O detector de condição digital corresponde a um comparador de palavra em que o valor observado é comparado com um ou dois limites, Limite_A e Limite_B, dependendo da operação seleccionada. Esta operação é inteiramente realizada no domínio digital e a saída do Valor Lógico da Condição Digital (VLCD) apresenta um sinal binário dependente do seu resultado. O detector de condição analógica funciona segundo o mesmo princípio, mas apenas pode realizar operações sobre um nó de cada vez, seleccionado pelo multiplexador analógico representado na Figura 5-1. A saída Valor Lógico da Condição Analógica (VLCA) apresenta igualmente um sinal binário. Um circuito de selecção permite colocar na Saída de Condição Detectada (SCD, saída do DCM), o VLCD, o VLCA, ou uma função booleana de ambos. O DCM inclui potencialidades que podem ser encontradas como opções avançadas de sincronismo nalguns equipamentos usados na depuração de circuitos mistos [LeCroy 07] [Agilent 07]. A implementação adoptada para o DCM, satisfazendo os requisitos anteriores, reaproveita o circuito detector de condição digital proposto em [Alves 99], estendendo-se a sua funcionalidade para o domínio analógico.

O detector de condição digital tem por base a observabilidade proporcionada por um conjunto de DBMs, baseando-se o detector de condição analógica na observabilidade

proporcionada pelos ABMs. As grandezas associadas aos sinais analógicos são várias (e.g. tensão, corrente, frequência), mas o detector de condição desenvolvido apenas permite a detecção de tensões.

A Figura 5-2 ilustra a utilização do DCM numa operação de paragem por condição para um circuito misto baseado em microprocessador. Neste tipo de aplicações há todo o interesse em permitir a paragem no instante em que ocorre a condição, independentemente desta ter lugar no domínio digital ou no analógico, embora a paragem por condição não seja habitualmente possível neste último caso.

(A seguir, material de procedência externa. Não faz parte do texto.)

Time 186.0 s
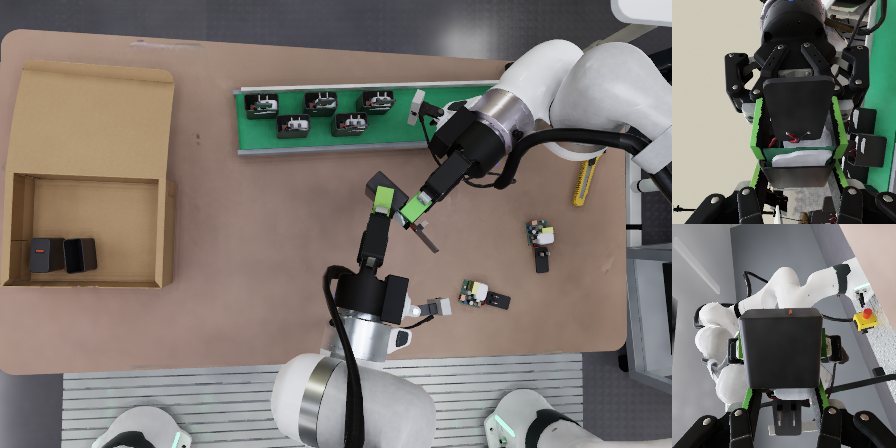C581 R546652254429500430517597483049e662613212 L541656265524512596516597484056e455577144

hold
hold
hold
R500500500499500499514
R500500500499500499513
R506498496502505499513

Figura 5-2: Utilização do DCM durante uma operação de paragem.

O DCM proposto ultrapassa a dificuldade referida, permitindo executar a paragem do microprocessador logo que se detecta a condição analógica, digital ou mista, inibindo a sua entrada de relógio (clock) e forçando o circuito a memorizar o estado actual. O desenvolvimento do DCM, com base na infra-estrutura IEEE1149.4, será apresentado na secção seguinte.

5.2.

I

MPLEMENTAÇÃO DO DETECTOR DE CONDIÇÃO MISTA

O desenvolvimento do DCM proposto é inteiramente realizado com base na infra-estrutura IEEE1149.4, que acomoda e endereça os blocos adicionais do detector, sendo também utilizada para aceder aos nós sob depuração e para memorizar os limites associados às

operações de detecção. A integração do DCM na infra-estrutura IEEE1149.4 dará origem a uma nova estrutura de registos e a um conjunto de instruções opcionais, como veremos nas secções seguintes.